Besonders brisant an den Enthüllungen ist die Aussage des Ex-Profis, dass er kein Einzelfall gewesen sei. „In jedem Team, in dem ich war, kannte ich Spieler, die wetten“, verriet er dem Stern. Seine Schätzung geht sogar noch weiter: Er vermutet, dass „vermutlich zwei bis drei pro Mannschaft“ entsprechende illegale Angebote genutzt hätten.

Die Wetten liefen laut seinen Schilderungen über spezielle, inoffizielle Plattformen, die gezielt auf Sportler zugeschnitten waren. Die Abrechnung erfolgte teilweise bar oder über Mittelsmänner, um Spuren zu verwischen. Obwohl es durchaus große Gewinne gegeben habe – „manchmal 30.000 oder 40.000 Euro an einem Spieltag“ –, sei die Bilanz am Ende stets negativ gewesen: „Am Ende habe ich immer draufgelegt.“

Strikte Verbote und harte Konsequenzen

Sportwetten sind für aktive Profifußballer strikt verboten.

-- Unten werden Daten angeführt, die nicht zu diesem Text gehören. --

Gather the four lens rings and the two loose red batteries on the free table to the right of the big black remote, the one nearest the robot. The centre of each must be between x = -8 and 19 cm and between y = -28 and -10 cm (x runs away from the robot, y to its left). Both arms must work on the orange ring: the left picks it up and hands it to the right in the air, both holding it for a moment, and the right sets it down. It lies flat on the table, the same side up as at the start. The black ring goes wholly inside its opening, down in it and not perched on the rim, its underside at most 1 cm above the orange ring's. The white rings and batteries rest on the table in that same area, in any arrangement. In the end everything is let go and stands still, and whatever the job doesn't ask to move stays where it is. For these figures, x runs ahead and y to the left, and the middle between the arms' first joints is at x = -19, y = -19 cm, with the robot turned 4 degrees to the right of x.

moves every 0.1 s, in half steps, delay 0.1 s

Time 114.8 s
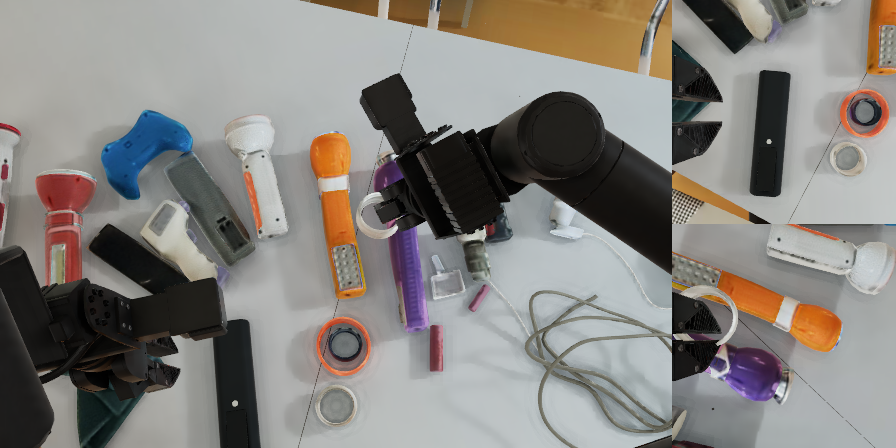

Nach den Statuten des Deutschen Fußball-Bundes (DFB) und der Deutschen Fußball Liga (DFL) dürfen Spieler nicht auf Wettbewerbe wetten, an denen ihre eigene Mannschaft oder Liga beteiligt ist. Ziel dieser Regelungen ist es, jeden Interessenkonflikt und schon den bloßen Anschein von Manipulation zu verhindern.

Verstöße gegen diese Vorschriften können schwerwiegende Konsequenzen nach sich ziehen: Geldstrafen, lange Spielsperren bis hin zu arbeitsrechtlichen Maßnahmen durch die Vereine. Der Ex-Profi betonte zwar, nie auf eigene Spiele gewettet zu haben, räumte aber ein, dass er mit seinem Verhalten viel aufs Spiel gesetzt habe – sowohl sportlich als auch persönlich.

Rückblickende Einsicht

Im Nachhinein zeigt sich der ehemalige Bundesligaspieler einsichtig. Lange Zeit habe er kein schlechtes Gewissen gehabt, doch heute sei ihm die Tragweite seines Handelns bewusst. Die Faszination am Wetten habe jedoch stets überwogen und ihn in einen Strudel aus Verlusten gezogen.

Sein Geständnis wirft ein beunruhigendes Licht auf die Praxis illegaler Wetten im Profifußball und regt zur Diskussion über Kontrollmechanismen und Präventionsmaßnahmen an.